FIOS DO DESTINO
Por Clayton Rocha
Seu pássaro prateado espatifou-se no chão, após enredar-se em fios invisíveis do destino. Levou, junto, depois de 25 anos de aviação e de mais de dez mil horas de voo, um estilo de pilotagem que fez dele o Comandante escolhido pelos Governadores do Estado e pelos principais industriais do Rio Grande do Sul.
Salmeron K. Ferreira Alves, 45 anos, mulher e 3 filhos, sócio-proprietário da Helicópteros S/A, é antes de tudo, uma amizade sólida que se vai. Conhecemo-nos em 1987, durante as Operações Taim. Salmeron e Alberto Pillar Grossi, filho da Deputada Esther, hospedavam-se em minha casa e estabeleceram comigo, durante esses últimos 14 anos, gratificantes vínculos de amizade. Tantos, como disse-me o Comandante Grossi, que Salmeron costumava deixar sobre o assento reservado ao Governador, no início de cada vôo, algumas notícias sobre ações jornalísticas minhas, para que Simon, Guazzelli, Collares, Britto e Olívio as lessem.

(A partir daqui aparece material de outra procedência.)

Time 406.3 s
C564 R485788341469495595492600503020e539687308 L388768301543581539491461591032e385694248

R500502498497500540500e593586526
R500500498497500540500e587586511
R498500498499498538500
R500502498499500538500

Ele era assim: um amigo generoso na sua permanente devoção aos seus afetos, convencido de que nenhuma coisa humana se mantém por si só, mas apenas existe quando renovada.
Amava as nuvens e as árvores, as águas calmas e os ninhais de garças das primaveras do Taim, parecendo estar, por vezes, quase pronto para sair da vida. Por ser assim, tenho a ideia de que seu espírito espiava a vida de altitudes que já não eram as ideais. Ele queria enxergar melhor, talvez de um outro espaço, que fosse inatingível pela máquina.

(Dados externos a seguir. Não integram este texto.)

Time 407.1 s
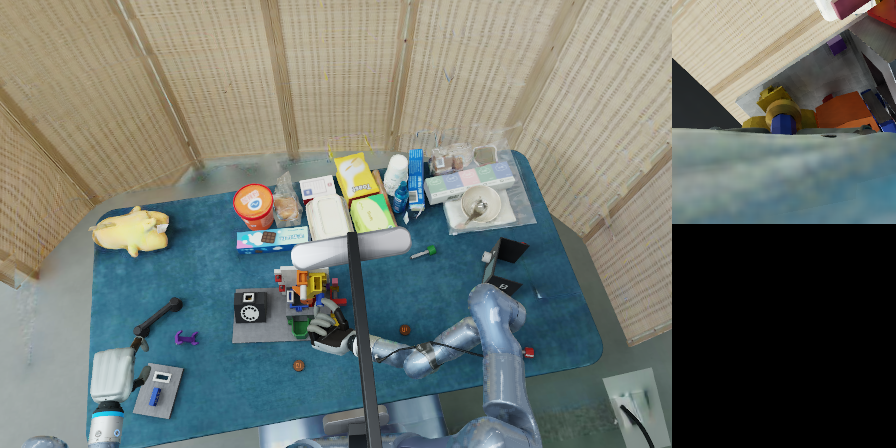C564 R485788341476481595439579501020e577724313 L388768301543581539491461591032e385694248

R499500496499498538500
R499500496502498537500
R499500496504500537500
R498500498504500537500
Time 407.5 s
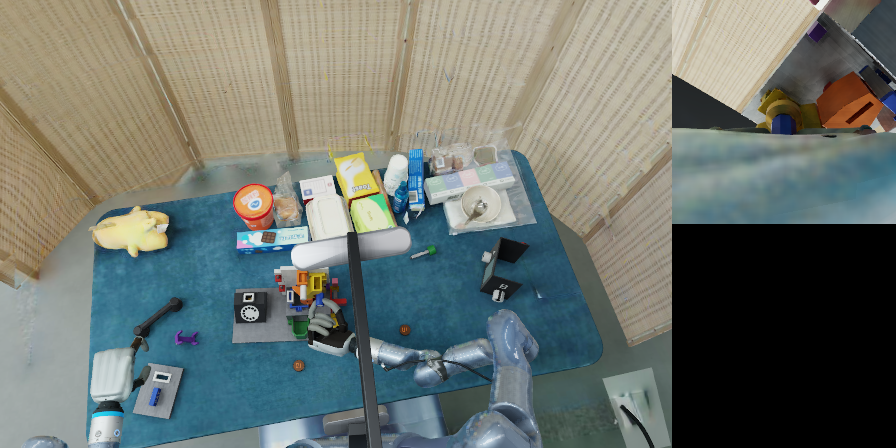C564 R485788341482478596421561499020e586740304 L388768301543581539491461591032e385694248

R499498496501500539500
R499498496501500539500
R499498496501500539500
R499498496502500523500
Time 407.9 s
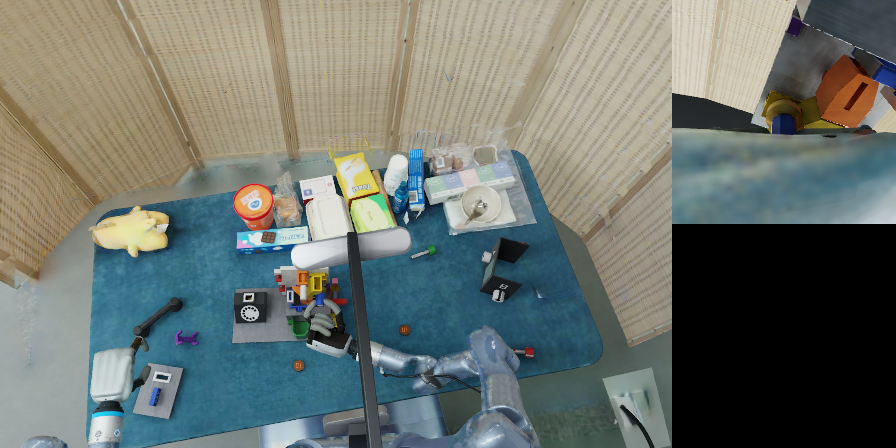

Acho que o Salmeron tinha autonomia para subir mais. E foi então o que fez. Porque estava espiritualmente preparado. Sonhara que os corpos são efêmeros como nuvens. E que nascer e morrer é o mesmo que sonhar que se nasce e que se morre. Lera sobre Buda, em livro de Jorge Luis Borges que eu lhe recomendara. E compreendera então que os homens no sono profundo são o universo. E que o estado de alma no sono profundo é o mesmo que alcançará depois da libertação.

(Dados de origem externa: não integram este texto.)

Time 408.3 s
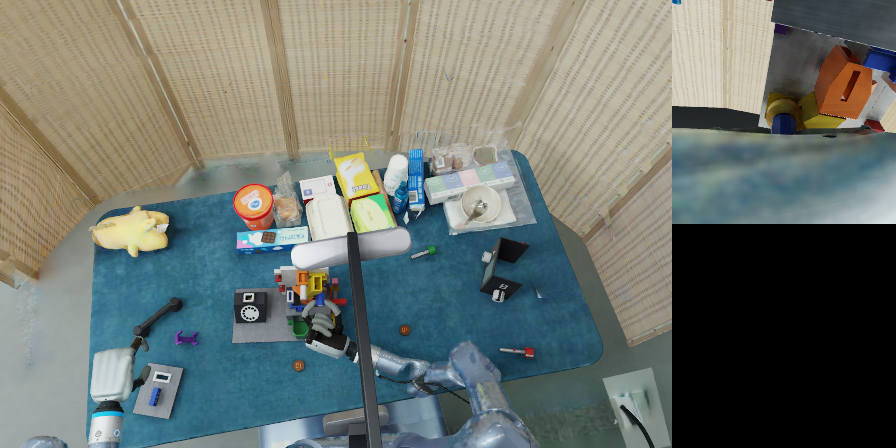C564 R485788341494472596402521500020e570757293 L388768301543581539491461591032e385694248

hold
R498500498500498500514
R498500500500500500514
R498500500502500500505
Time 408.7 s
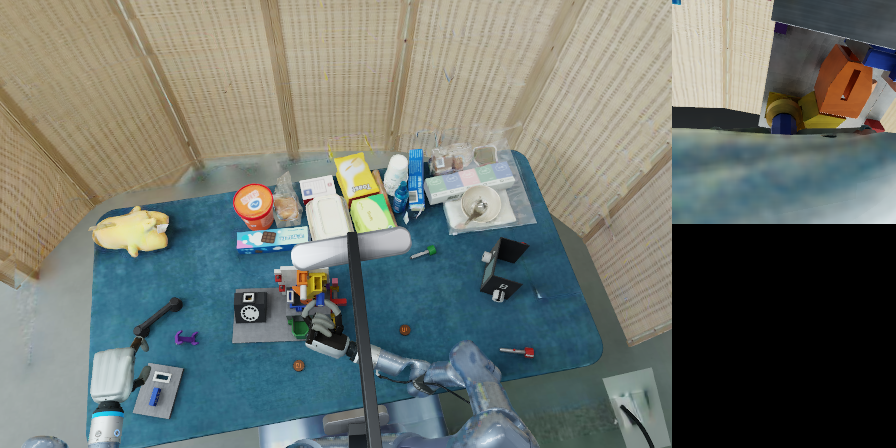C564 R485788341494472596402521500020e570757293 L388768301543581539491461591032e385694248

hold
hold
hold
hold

Salmeron sabia ainda não haver nada no universo que não fosse passageiro e ilusório. Ele tinha consciência que mais fugaz que o brilho de uma folha levada pelo vento, era essa coisa, a vida! E dela saiu sem aviso prévio, por conta de uma fatalidade: um fio de alta tensão que não foi visualizado, aquele que era talvez o fio do seu próprio destino; e um vôo de baixa altitude seguido de uma explosão, labaredas e a volta ao pó. – “Dele vieste, a ele voltarás!” Ele aceitava a frase bíblica. Mas agora a sua própria fé impunha uma condição: a esse pó retornaria, sim, e sem medo, porém preservando uma outra verdade. Em sua devoção, estava plenamente de acordo com aquela inscrição que tanto apreciava, e que cobre a tumba de Senna: – “Nada poderá separar-me do amor de Deus!”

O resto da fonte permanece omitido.